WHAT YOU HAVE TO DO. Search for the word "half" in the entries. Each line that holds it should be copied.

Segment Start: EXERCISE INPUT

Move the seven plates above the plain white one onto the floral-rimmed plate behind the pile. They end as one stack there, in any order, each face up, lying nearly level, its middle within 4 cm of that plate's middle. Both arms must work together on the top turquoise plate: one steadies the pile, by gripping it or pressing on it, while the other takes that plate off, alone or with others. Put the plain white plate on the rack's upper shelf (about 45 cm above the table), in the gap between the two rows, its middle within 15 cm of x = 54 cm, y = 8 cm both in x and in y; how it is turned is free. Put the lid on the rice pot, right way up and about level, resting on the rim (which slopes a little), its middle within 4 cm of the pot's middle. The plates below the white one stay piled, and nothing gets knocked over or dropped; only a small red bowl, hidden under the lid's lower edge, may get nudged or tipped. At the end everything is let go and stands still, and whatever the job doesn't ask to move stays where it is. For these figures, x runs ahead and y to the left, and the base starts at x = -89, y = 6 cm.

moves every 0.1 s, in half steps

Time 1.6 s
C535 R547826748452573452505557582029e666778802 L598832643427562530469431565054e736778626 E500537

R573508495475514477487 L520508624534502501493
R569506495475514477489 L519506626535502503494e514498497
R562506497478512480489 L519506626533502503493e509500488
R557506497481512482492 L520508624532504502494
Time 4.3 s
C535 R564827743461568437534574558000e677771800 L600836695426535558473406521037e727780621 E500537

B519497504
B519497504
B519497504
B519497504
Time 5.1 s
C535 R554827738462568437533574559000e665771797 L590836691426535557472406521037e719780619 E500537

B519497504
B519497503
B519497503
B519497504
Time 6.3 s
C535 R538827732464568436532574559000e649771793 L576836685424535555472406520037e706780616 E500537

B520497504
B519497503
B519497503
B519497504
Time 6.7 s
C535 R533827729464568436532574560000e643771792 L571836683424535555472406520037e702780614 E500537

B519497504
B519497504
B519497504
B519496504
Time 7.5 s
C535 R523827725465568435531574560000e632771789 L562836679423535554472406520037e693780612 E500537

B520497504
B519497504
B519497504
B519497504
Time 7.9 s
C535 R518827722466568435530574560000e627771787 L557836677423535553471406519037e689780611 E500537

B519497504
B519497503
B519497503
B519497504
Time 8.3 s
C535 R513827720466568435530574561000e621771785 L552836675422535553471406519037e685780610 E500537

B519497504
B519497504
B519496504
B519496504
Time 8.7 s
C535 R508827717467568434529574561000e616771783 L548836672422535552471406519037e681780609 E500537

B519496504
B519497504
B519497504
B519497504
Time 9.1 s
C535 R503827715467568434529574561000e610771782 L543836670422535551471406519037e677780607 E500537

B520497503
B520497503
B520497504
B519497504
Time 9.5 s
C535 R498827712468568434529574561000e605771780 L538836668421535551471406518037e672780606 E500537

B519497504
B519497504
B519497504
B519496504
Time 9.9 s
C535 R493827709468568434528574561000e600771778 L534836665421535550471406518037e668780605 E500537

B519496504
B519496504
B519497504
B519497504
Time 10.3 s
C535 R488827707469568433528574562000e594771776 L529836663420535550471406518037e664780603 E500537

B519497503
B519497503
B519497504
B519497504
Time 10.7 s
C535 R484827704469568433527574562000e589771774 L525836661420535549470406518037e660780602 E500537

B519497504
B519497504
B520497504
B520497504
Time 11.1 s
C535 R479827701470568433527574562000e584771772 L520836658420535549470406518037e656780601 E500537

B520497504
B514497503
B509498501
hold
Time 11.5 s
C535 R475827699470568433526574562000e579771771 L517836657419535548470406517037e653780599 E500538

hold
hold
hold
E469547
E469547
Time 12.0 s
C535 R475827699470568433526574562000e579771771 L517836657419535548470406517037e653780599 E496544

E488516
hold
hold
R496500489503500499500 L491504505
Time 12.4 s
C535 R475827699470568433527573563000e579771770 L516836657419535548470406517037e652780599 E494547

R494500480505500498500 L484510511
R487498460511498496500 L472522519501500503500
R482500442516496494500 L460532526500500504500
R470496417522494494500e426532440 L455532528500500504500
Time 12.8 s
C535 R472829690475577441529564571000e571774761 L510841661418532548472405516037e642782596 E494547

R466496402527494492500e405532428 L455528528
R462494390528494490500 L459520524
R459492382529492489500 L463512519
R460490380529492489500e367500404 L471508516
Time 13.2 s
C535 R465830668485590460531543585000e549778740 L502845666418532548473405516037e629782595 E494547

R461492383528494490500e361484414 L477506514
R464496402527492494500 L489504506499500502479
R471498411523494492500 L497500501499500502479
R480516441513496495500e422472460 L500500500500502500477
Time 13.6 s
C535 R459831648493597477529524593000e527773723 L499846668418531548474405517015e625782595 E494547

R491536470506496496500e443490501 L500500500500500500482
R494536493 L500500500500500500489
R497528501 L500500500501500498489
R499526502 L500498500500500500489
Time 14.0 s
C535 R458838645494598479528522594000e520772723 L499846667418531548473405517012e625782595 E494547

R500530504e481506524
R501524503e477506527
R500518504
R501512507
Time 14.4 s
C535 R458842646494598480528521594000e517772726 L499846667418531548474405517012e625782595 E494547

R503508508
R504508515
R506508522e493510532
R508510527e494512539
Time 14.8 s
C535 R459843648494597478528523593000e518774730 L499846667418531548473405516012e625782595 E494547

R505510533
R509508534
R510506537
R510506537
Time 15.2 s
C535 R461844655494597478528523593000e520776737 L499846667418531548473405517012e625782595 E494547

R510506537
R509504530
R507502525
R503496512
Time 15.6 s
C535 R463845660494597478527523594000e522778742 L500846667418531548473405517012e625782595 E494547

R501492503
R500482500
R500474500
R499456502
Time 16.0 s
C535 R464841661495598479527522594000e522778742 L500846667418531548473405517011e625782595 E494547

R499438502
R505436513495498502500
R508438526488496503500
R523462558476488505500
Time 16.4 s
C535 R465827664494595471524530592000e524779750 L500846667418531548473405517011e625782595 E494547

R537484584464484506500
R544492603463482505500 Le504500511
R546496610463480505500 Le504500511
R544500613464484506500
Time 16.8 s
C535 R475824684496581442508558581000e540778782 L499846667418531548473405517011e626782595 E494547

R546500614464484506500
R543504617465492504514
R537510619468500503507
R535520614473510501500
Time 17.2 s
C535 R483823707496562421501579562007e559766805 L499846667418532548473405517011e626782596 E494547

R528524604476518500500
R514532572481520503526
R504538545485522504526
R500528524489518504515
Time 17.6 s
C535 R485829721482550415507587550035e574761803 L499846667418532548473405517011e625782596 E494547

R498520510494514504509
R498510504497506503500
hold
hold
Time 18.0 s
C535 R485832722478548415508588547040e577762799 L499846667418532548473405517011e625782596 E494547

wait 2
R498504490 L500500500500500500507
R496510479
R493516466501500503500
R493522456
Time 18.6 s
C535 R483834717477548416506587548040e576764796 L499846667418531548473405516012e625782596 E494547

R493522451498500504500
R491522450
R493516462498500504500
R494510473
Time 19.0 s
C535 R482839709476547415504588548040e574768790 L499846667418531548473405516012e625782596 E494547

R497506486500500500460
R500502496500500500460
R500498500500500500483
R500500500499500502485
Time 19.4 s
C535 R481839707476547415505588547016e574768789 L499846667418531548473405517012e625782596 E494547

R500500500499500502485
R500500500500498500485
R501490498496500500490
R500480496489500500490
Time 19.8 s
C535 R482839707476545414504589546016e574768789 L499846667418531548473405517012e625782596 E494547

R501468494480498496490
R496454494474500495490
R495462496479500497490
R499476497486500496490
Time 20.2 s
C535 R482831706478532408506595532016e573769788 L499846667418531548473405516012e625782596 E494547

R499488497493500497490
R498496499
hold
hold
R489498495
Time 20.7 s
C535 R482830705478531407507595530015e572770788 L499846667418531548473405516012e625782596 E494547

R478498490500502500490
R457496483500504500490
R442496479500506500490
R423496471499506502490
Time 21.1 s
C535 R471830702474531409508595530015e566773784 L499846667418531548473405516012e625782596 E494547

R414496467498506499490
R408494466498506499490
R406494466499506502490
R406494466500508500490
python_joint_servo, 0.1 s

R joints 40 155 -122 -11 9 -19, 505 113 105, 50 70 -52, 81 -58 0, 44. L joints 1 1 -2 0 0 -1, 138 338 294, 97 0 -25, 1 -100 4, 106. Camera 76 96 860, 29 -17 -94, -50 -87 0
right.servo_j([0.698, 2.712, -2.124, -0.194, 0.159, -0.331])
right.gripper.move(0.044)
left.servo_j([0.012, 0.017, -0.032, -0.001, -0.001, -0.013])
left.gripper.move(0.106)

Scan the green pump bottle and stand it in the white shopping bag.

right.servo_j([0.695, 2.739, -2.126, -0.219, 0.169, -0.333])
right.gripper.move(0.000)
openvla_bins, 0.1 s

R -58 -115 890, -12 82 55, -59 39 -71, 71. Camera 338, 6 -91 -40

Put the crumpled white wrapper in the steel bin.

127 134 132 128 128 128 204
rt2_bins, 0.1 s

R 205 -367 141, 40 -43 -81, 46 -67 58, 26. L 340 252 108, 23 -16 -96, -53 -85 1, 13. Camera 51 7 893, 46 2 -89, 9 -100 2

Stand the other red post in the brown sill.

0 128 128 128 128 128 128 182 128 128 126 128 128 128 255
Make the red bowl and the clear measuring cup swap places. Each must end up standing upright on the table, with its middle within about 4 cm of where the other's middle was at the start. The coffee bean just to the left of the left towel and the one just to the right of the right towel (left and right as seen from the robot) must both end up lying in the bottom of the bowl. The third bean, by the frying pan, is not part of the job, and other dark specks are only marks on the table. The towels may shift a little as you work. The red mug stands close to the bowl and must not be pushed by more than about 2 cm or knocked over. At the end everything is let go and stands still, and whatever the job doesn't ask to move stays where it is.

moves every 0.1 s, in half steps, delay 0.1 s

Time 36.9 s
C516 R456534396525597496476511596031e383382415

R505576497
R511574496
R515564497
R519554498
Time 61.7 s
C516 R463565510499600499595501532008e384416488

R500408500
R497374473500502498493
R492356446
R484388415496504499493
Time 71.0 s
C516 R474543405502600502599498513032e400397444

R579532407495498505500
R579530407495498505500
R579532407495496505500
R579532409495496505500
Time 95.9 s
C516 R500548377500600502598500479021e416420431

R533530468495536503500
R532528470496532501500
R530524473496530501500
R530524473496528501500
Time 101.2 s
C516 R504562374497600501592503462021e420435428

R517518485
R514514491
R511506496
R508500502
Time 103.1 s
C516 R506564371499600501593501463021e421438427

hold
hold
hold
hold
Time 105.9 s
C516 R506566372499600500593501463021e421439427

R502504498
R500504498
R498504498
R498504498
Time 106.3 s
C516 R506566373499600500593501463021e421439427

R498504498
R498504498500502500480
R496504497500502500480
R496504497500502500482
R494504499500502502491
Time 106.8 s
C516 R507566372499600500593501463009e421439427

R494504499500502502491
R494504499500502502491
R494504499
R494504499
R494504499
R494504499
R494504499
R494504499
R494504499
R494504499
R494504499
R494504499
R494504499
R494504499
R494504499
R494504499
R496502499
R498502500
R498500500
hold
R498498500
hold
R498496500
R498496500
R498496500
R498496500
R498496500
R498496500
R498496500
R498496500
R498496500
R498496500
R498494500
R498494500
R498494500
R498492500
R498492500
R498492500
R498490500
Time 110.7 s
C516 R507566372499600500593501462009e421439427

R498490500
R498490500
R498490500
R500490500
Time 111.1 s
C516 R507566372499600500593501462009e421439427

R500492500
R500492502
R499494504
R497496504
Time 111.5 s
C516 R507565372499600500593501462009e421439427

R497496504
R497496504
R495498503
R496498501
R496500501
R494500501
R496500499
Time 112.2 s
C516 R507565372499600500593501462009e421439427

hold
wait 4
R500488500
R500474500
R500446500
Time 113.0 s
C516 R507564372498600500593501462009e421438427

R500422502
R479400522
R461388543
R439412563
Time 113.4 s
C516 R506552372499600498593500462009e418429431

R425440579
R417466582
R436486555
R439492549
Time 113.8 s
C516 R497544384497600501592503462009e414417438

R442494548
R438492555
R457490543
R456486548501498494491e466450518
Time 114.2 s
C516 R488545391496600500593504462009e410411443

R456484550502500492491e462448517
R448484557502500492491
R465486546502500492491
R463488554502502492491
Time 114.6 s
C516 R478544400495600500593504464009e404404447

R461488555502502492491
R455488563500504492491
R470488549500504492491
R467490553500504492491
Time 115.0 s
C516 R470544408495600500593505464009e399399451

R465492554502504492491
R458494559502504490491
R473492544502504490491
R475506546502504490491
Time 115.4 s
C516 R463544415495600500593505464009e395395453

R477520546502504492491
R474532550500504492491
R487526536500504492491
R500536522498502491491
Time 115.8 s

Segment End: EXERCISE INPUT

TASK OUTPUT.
moves every 0.1 s, in half steps
moves every 0.1 s, in half steps, delay 0.1 s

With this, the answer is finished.